The next area we would like to highlight is the Ganga Basin, which shows a remarkable lack of sites. This river basin in geographically extensive, roughly traversing the states of Uttar Pradesh, Uttrakhand, Madhya Pradesh, Chattisgarh, Bihar, Jharkhand, West Bengal, and parts of Haryana and Delhi. The Ganga basin lies on the Indo-Gangetic plain, which is also the area where many of the Bronze Age sites of the Indus Valley Civilization are located (Kenoyer 2006). The Ganga basin has been fluvially active throughout the Quaternary and therefore there is a constant deposition of silt in the Ganga floodplain (see Pant and Sharma 1993; Singh 1996). This has presumably caused the oldest prehistoric evidence, i.e. the Lower Palaeolithic record, in this region to be deeply buried under the alluvium, making it difficult to find such sites (Misra 2001). However, this methodological disadvantage in the region is also compounded by the weak economic position and unstable social and political conditions of the concerned states, whilst not being the only factor.
The states of Uttar Pradesh and Bihar (Bihar at the time included the modern-day territory of Jharkhand state, which was created in 2000) were two of the economically lowest performing states in the period following Independence, well below the all-India-average for per capita NDP (Dandekar 1988). Their relative position only declined with time and they remained at the bottom of the list with even greater economic disparity in the 1980s. To illustrate the stark differences between the positions of the states, the national average growth rate of India was 3.57% in the 1980s while Uttar Pradesh had an average growth rate of only 3.05% and Bihar a mere 2.41%. Both states not only had a low growth rate but also a dwindling rate of population growth.

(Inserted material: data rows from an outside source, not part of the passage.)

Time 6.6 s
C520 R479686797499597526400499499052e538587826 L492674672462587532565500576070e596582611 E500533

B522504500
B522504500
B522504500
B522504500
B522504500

A few eastern states in the Ganga basin region also come under the ‘Red Corridor’/‘Naxal Belt’ of India and have been plagued with intermittent but continuous insurgency movements. The Naxal Belt is comprised of the states of Andhra Pradesh, Bihar, Chhattisgarh, Jharkhand, Madhya Pradesh, Maharashtra, Odisha, Telangana and West Bengal. There is a close relationship between the development of insurgency and neglected tribal populations (Jaiswal 2020). The origin of Naxalism can be traced back to an incident in 1967 in Naxalbari village, West Bengal, in which a group of local tribals and other ‘backward caste’ cultivators rose up against feudal practises of exploitation that involved the denial of their share in agricultural produce and the payment of fair wages by upper caste landlords (Jaiswal 2020). This protest became an expanded people’s movement in subsequent years. The Naxal movement was declared a terrorist organisation by the government of India in 1967. This charged atmosphere is a deterrent for anyone who wants to conduct fieldwork in these states even if historical tensions have calmed down. For this reason, many unexplored areas (but with high research potential) within these states remain largely inaccessible and/or risky to work in. The few sites in this region that are present on our map are those found in the Son and Belan River valleys, where Allahabad University undertook extensive work under the supervision of G.R. Sharma (Misra and Nagar 1973).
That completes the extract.